65.55.165.16 - - [01/Feb/2008:22:57:26 +0000] "GET /home/?audio=1&connection=0 HTTP/1.0" 200 1106 "-" "msnbot/1.0 (+http://search.msn.com/msnbot3.htm)"
61.135.190.16 - - [02/Feb/2008:03:35:48 +0000] "GET /home/?audio=1&connection=0 HTTP/1.1" 200 1118 "-" "Baiduspider+(+http://www.baidu.com/search/spider.htm)"
77.91.224.5 - - [02/Feb/2008:04:13:32 +0000] "GET /home/?audio=1&connection=0 HTTP/1.1" 200 591 "-" "WebAlta Crawler/2.0 (http://www.webalta.net/ru/about_webmaster.html) (Windows; U; Windows NT 5.1; ru-RU)"
77.91.224.15 - - [02/Feb/2008:04:13:37 +0000] "GET /home/home-news.php?audio=0&connection=0 HTTP/1.1" 200 9114 "-" "WebAlta Crawler/2.0 (http://www.webalta.net/ru/about_webmaster.html) (Windows; U; Windows NT 5.1; ru-RU)"

Hmm, this line doesn't seem to be detected (but I originally tested it).
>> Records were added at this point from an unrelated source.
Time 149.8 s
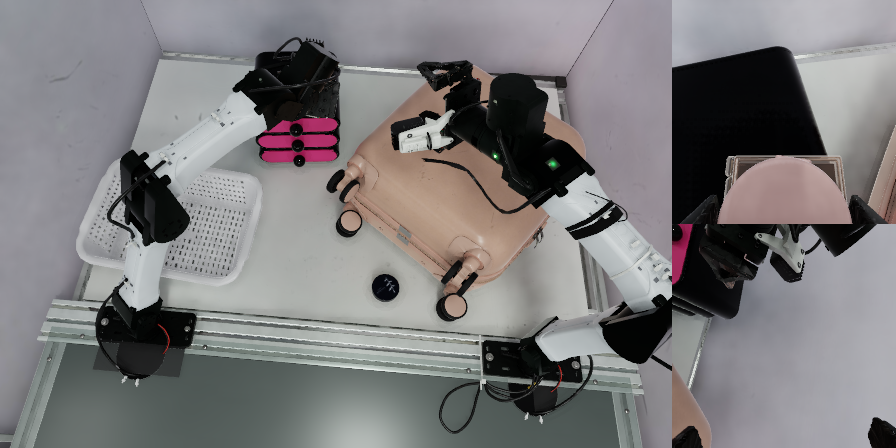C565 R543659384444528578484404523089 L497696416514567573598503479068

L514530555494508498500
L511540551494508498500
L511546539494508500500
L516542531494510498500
I could have missed it though...

65.55.165.16 - - [01/Feb/2008:22:57:26 +0000] "GET /home/?audio=1&connection=0 HTTP/1.0" 200 1106 "-" "msnbot/1.0 (+http://search.msn.com/msnbot3.htm)"

No other lines have the same IP, time, or user agent.
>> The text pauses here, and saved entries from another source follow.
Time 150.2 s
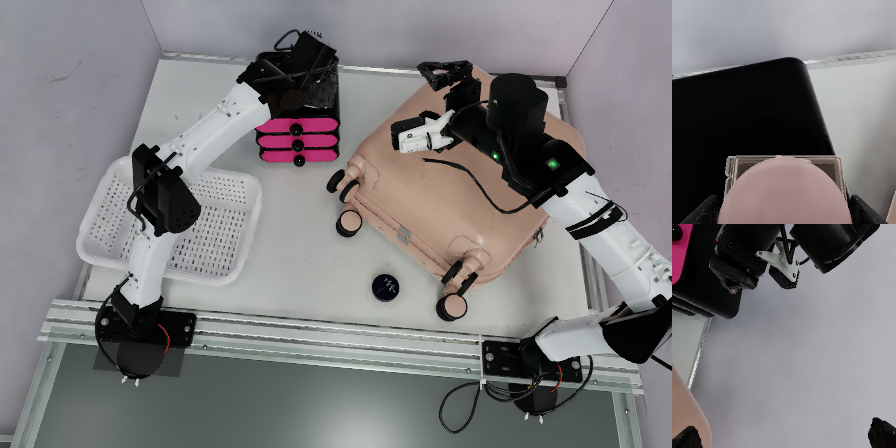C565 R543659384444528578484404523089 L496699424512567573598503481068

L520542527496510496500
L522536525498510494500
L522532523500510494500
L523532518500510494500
Other lines use the same HTTP method, HTTP version, HTTP code, bandwidth, and lack of referrer.

Can we maybe find something truly unique that we can duplicate?

I duplicated the line exactly and received the same count. I then changed the time stamp and received the same results.

- John

perl_diver

3:27 am on Feb 3, 2008 (gmt 0)

10+ Year Member



This appears to be where the pattern is searched for:

if ($param =~ /^ExtraSectionFirstColumnValues(\d+)/)

try and see what the value of $param is at that point. Write it to a file or print it to the screen while the script executes (if you can).

perl_diver

3:30 am on Feb 3, 2008 (gmt 0)

10+ Year Member



I just noticed that there is no $ preceeding ExtraSectionFirstColumnValues in this line:

if ($param =~ /^ExtraSectionFirstColumnValues(\d+)/)

unless it has been defined as a Constant somewhere the regexp is literally looking "ExtraSectionFirstColumnValues".

perl_diver

8:43 pm on Feb 3, 2008 (gmt 0)

10+ Year Member



I think I misunderstood what that regexp is doing. It is building an array of search patterns from a file (I think), not searching the log file. There must be an array somewhere, @ExtraFirstColumnValues, that is being used to search the log file.